Boxplots showing the fraction of assays per chemical with Z > 3 (High-Z, left) and Z < 3 (Low-Z, right) in the aggregated use categories. The number at the top of each column is the number of chemicals in each group. Below that is the t-test P-value comparing the distribution of hit-fractions for each group versus the Food category. In all cases except for Solvents in the High-Z plot, all groups were more active than the Food group. NS indicates that there was no statistically significant difference. In each boxplot, the median is indicated by the dark horizontal line; the second and third quartiles by the box; the 95th percentile by the whiskers; and outliers by the circles.

FIG. 5.

Heatmap of activity in the 64 cytotoxicity and cell stress response assays. The ordering of assays was fixed as shown, but chemicals were hierarchically clustered. The top color bar indicates the total number of assays hit by a chemical: blue (<10), green (<50), yellow (<100), orange (<150), and red (>150).
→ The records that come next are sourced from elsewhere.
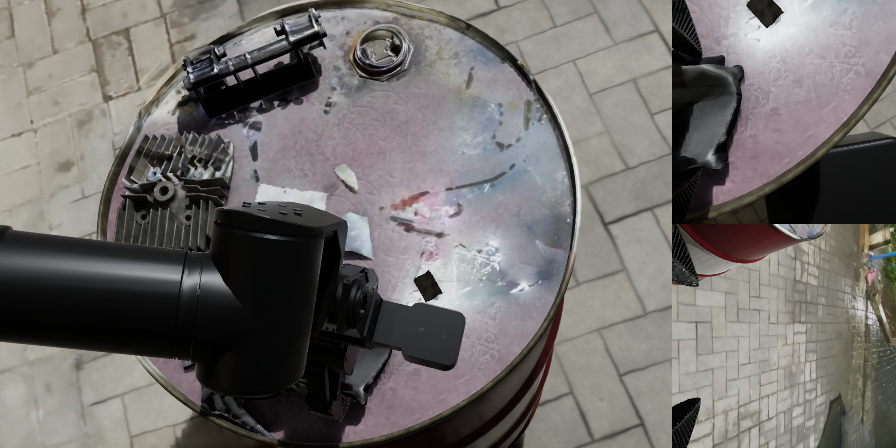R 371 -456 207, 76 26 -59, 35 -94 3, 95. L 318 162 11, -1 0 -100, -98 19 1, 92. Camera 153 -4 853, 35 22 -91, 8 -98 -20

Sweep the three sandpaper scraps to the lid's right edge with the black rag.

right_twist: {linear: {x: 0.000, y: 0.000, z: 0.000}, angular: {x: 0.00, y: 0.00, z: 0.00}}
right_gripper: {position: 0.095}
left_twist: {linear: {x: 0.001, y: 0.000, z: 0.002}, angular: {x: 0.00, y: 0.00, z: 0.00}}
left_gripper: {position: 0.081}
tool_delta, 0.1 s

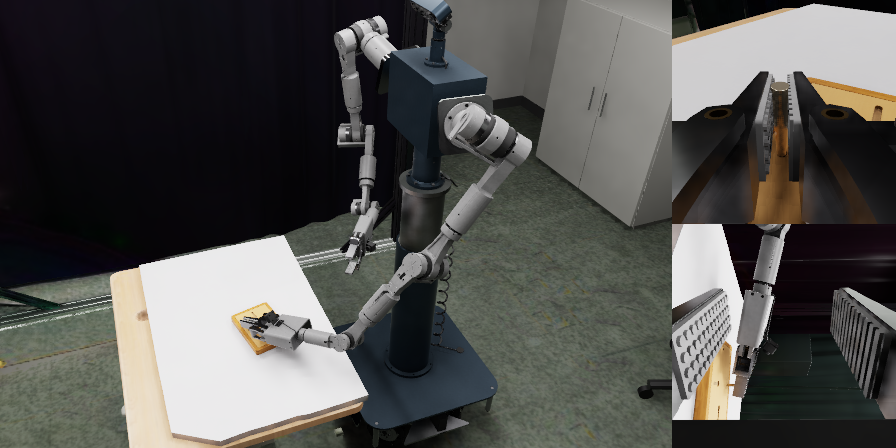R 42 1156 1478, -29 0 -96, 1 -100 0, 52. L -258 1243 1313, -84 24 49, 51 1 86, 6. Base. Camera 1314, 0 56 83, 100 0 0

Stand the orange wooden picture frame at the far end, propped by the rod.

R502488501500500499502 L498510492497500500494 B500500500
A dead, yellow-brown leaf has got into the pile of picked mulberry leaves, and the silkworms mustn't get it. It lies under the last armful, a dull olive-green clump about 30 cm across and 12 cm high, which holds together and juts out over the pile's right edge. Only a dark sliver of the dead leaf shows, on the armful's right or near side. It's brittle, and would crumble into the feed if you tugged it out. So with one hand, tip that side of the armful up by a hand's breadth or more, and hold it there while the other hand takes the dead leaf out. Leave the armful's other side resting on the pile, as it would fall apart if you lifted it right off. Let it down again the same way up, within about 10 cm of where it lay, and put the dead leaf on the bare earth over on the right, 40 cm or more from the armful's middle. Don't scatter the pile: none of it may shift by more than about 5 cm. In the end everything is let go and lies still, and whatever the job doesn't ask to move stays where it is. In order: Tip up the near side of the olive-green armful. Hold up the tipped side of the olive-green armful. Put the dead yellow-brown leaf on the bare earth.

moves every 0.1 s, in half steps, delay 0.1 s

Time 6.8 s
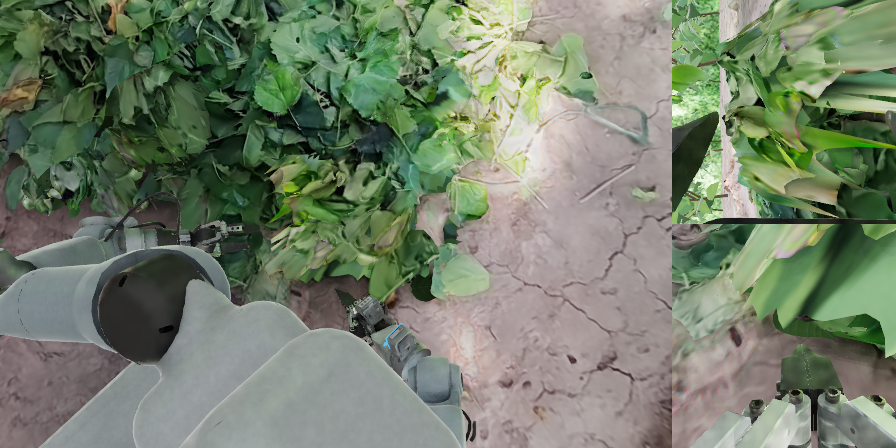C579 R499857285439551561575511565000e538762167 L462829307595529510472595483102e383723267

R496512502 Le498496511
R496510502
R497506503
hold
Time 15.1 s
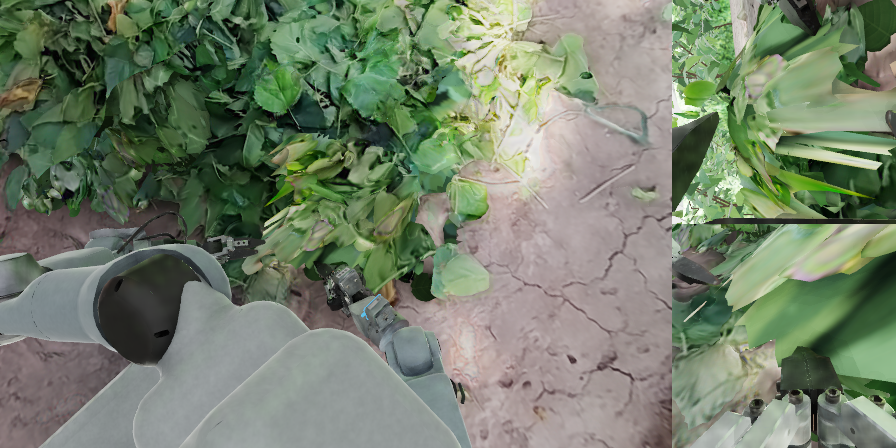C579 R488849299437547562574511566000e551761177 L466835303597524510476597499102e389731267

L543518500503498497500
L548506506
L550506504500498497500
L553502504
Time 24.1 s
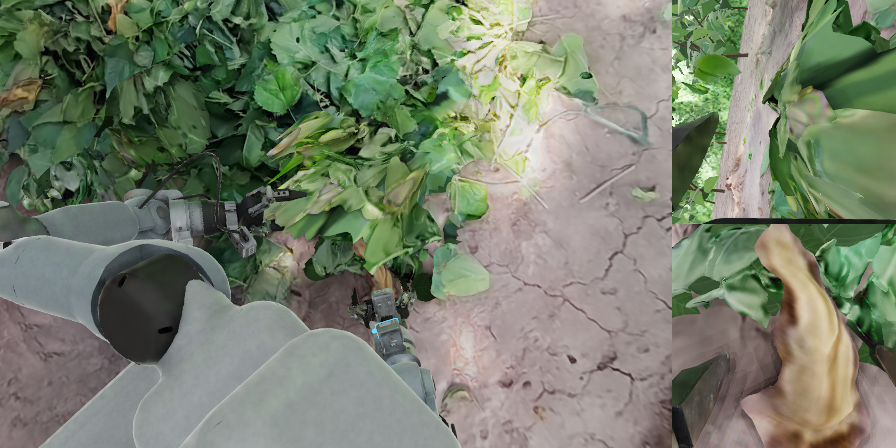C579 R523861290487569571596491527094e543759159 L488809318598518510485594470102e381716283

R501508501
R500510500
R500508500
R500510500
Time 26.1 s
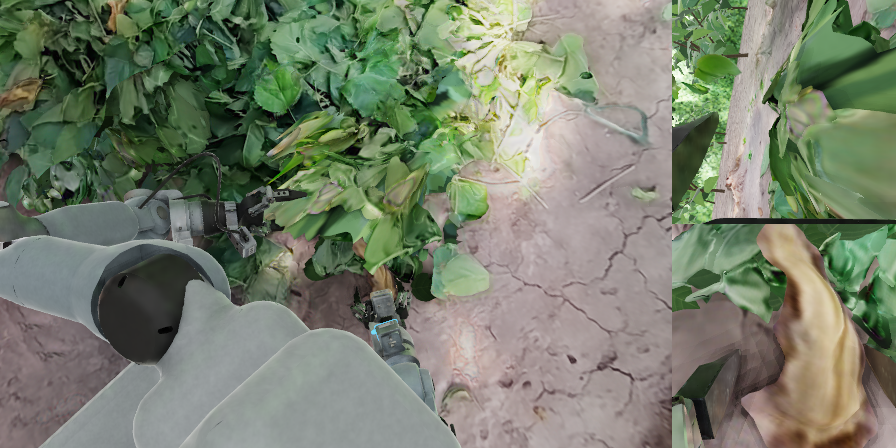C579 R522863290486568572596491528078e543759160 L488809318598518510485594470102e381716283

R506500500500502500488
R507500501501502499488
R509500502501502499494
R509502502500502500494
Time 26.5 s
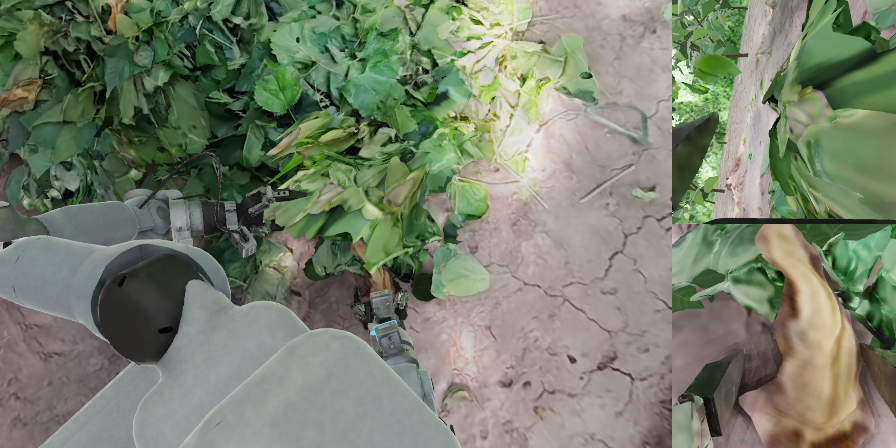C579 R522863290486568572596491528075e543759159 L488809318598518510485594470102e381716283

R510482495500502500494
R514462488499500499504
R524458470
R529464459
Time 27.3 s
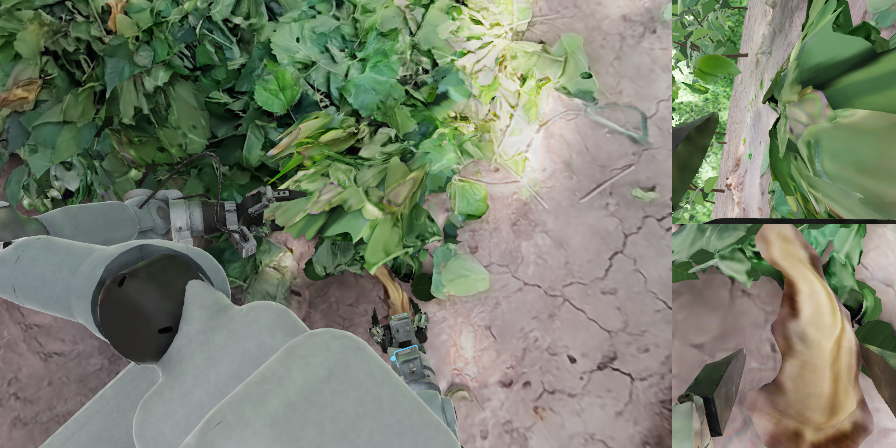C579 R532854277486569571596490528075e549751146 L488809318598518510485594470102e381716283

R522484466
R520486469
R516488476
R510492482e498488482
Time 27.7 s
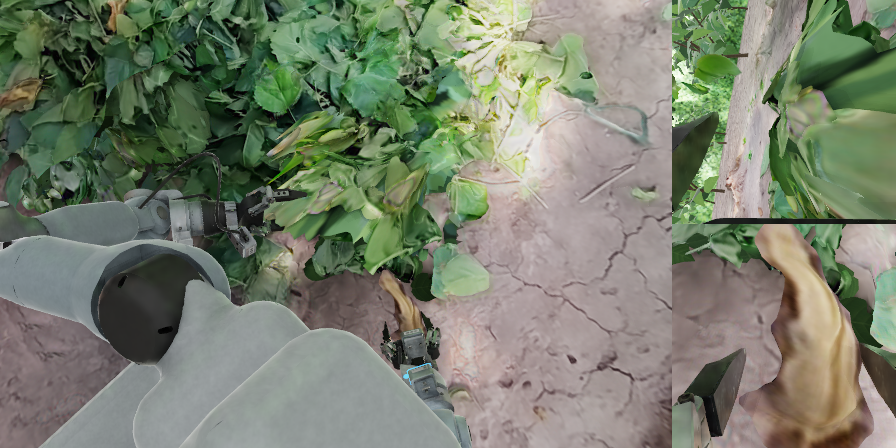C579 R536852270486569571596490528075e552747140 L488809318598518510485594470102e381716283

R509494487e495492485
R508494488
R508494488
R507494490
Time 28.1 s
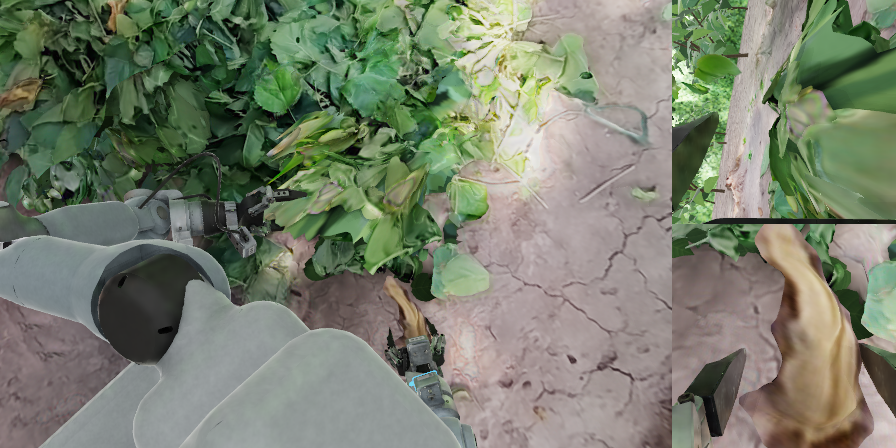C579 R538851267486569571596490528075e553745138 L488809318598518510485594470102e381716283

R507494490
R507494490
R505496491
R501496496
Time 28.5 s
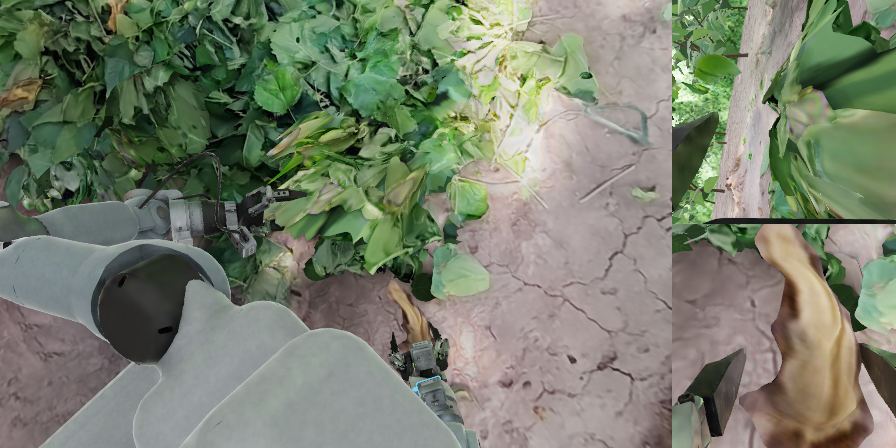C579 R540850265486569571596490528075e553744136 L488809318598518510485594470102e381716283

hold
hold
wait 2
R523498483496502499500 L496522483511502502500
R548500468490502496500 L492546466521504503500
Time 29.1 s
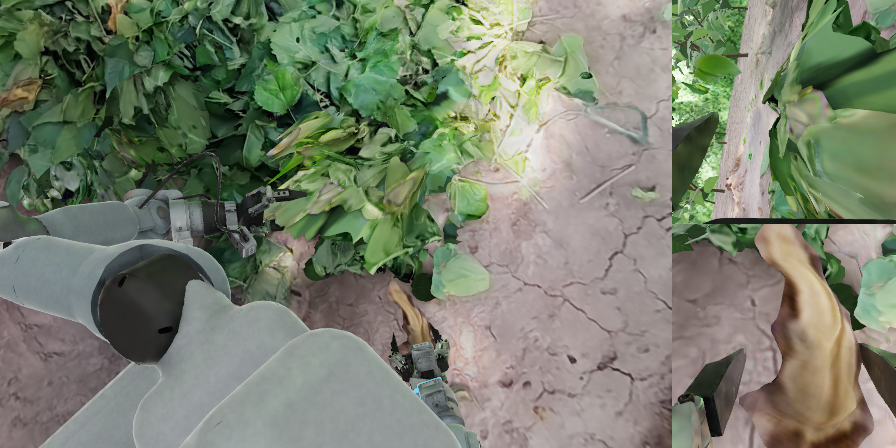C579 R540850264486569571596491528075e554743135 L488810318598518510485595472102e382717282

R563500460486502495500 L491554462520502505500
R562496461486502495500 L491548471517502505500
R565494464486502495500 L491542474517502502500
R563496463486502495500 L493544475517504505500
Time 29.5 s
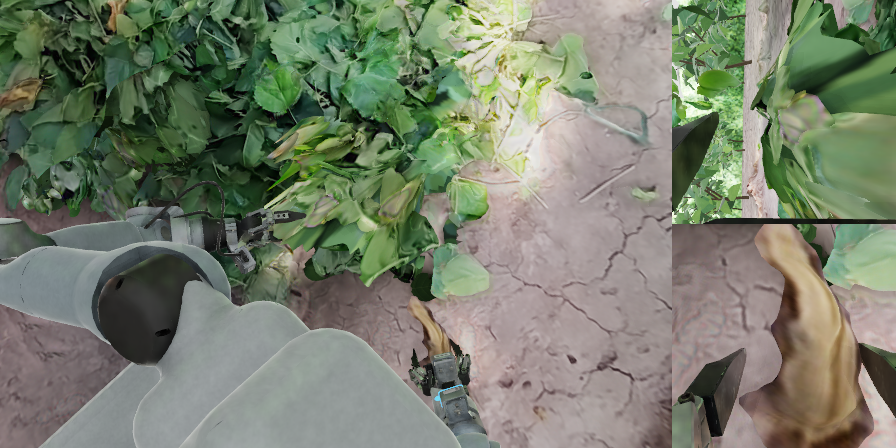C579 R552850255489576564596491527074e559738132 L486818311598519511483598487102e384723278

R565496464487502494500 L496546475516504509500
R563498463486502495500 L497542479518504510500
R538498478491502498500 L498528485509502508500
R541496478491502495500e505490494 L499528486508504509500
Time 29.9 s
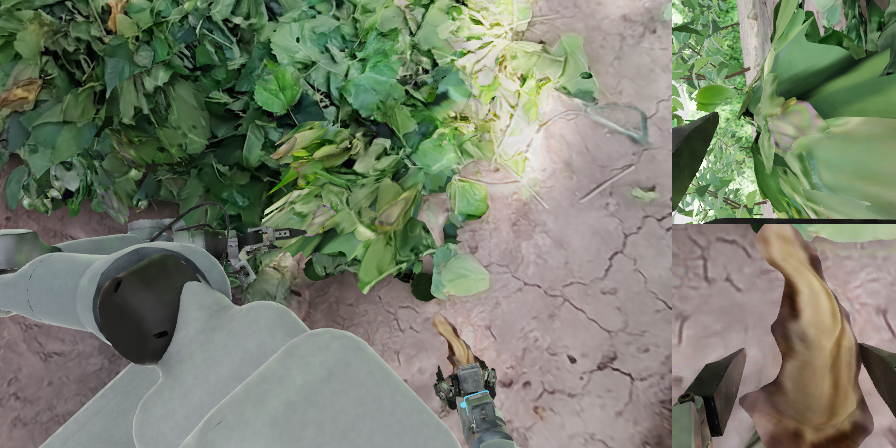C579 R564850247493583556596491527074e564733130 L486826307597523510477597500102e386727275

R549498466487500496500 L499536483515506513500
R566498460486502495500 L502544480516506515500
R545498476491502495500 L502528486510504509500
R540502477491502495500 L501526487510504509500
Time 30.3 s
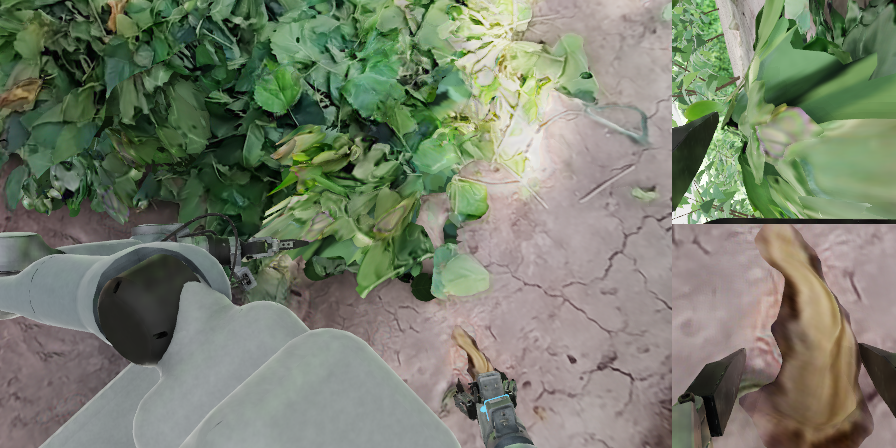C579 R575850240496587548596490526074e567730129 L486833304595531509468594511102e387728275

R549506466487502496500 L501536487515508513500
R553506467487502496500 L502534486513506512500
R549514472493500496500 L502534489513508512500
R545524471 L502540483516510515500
The color code in the heatmap is: no activity (white), activity with Z < 3 (light red), and activity with Z > 3 (dark red/brown).

FIG. 6.

Analysis of hit-frequency in cell-based versus cell-free assays: Each circle show the information for a single chemical where the x and y values are the fraction of assays in the cell-free and cell-based classes, respectively. The diagonal line shows a 1:1 ratio. Points are colored as indicated in the legend. The text discusses the named chemicals.